Branco: It’s about lighting the space in such a way that I could shoot anywhere I want and it will look good. So I don’t have to pause to say I need to adjust this light or move this stand. For the Queen of the Ring, everything was rigged from above, so we could shoot 360 and know everything in the ring to about six feet out would be exposed the way we wanted. From that point you’re just letting go, shoot until the film runs out, reload and shoot again.
It was kind of a half-documentary. All those rappers were real, Radha was a fan and asked them to be part of this. A lot of them were not used to being on camera. I had a game plan when I hopped in the ring, but also had to go with the flow with what they were doing. We did maybe two or three takes on each, then kept moving. I would pop out and get some reaction shots of Radha and D [Oswin Benjamin] and the other freestyle rhymes that were happening.
Filmmaker: How you frame the rappers, your decision to go in close on them or pull back, that’s contributing to the performance.
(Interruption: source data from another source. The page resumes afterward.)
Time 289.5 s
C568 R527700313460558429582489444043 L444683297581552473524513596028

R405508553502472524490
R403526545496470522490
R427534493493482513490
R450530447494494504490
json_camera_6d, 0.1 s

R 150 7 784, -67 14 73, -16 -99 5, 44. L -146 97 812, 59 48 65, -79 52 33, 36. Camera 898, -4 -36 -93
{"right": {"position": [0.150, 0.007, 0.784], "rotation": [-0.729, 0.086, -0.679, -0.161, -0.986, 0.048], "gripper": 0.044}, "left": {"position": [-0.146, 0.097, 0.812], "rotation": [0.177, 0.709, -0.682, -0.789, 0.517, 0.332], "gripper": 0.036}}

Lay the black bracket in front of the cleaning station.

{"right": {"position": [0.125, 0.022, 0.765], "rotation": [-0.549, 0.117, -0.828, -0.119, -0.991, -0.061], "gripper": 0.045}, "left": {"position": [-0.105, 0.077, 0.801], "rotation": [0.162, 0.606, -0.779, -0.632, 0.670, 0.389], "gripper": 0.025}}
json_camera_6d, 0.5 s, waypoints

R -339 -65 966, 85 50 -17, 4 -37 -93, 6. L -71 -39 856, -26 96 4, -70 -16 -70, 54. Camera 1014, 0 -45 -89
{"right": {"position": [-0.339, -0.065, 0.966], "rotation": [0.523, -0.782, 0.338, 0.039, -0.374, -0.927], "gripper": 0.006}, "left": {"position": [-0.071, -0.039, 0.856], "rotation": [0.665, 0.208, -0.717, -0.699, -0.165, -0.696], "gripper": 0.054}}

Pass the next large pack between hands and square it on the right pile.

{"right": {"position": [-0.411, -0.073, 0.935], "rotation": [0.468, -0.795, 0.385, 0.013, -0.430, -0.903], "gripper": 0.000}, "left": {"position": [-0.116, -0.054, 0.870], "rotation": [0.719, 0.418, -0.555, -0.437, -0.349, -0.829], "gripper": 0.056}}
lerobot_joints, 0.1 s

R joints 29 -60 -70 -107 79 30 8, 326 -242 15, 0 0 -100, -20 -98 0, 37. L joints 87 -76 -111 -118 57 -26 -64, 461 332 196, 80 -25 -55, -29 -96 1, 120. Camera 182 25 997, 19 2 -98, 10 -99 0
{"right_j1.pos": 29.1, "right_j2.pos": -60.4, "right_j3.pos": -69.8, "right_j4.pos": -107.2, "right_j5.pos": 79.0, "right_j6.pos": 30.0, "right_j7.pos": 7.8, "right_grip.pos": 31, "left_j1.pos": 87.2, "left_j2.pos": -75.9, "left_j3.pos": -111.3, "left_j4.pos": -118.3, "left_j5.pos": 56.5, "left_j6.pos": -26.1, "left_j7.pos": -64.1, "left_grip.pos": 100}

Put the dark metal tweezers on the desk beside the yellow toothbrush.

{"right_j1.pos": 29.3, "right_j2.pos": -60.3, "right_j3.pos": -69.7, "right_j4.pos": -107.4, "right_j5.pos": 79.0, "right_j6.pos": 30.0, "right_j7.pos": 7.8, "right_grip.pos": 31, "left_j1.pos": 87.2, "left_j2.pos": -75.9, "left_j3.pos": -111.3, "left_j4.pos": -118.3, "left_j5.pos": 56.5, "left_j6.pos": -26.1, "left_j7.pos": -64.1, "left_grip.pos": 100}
Branco: That’s kind of second nature from cutting my teeth on very low-budget rap videos. You develop an instinct for when to push in, or catch a reaction. I think a lot of that on-the-fly shot selection was informed by my background in shooting videos.
Filmmaker: You shot some scenes involving Radha’s play in color.
Branco: We wanted to shoot those on 16mm rather than 35mm, but we just couldn’t afford two camera packages. One day we had a eureka moment, “Wait a minute, why don’t we just close down the gate until it’s the same size as Super 16?” There is quite a bit of unused 35mm around all that stuff.
We shot the interviews with people on the street with an iPhone, and we used Canon video cameras for what was supposed to be a NY1 interview with Frank Dilella.
Filmmaker: When we started this call you were talking about experimenting with filtration at a equipment rental house in Los Angeles.
Branco: When black-and-white was the industry standard, color filtration was used quite often. If you wanted to make the sky in a desert landscape darker, you might use a red filter. Or to shoot a red rose, a green filter would darken the petals, but lighten the surrounding green, pushing it into the background.
These filters were well established to make the skin tone of Caucasian actors pop. They fell into the orange-pink spectrum, say a peach or coral filter to give an actress’s cheeks extra sparkle. Those standards weren’t developed for darker-skinned actors because they weren’t in the forefront.
When I got the call for this film, I was in a rental house trying to come up with filter cocktails for darker skins. My recipes came from older filters, sepia-toned, tobacco or chocolate filters which are these rich browns. They’re not used much these days because that kind of work is done in the DI. If you want a dusty Western, for example, you’re not doing that with filtration anymore, you’re doing it in the color grade. So I went through them all and did a bunch of tests. And so most of the shots in 40 have some kind of color filtration to make Radha’s skin pop.
Usually when I’m shooting digital I will expose for the darkest person in the room. I’d rather bring down the skin tones that are overexposed than lift up the darker tones that might get noisier or blocky. Shooting film is kind of the opposite. I found myself exposing for Radha’s skin most of the time. Most of our filter combos were built for her tone. Through testing we found that if she looked good, everyone else would fall into place.
It’s pretty rare to see darker skin in black-and-white in a New York movie presented in a beautiful way. A lot of the films starring darker-skinned actors are downbeat, depressed stories of struggle. I had the opportunity to present darker-skinned actors in a way I don’t think you see very often. Certainly not in black-and-white.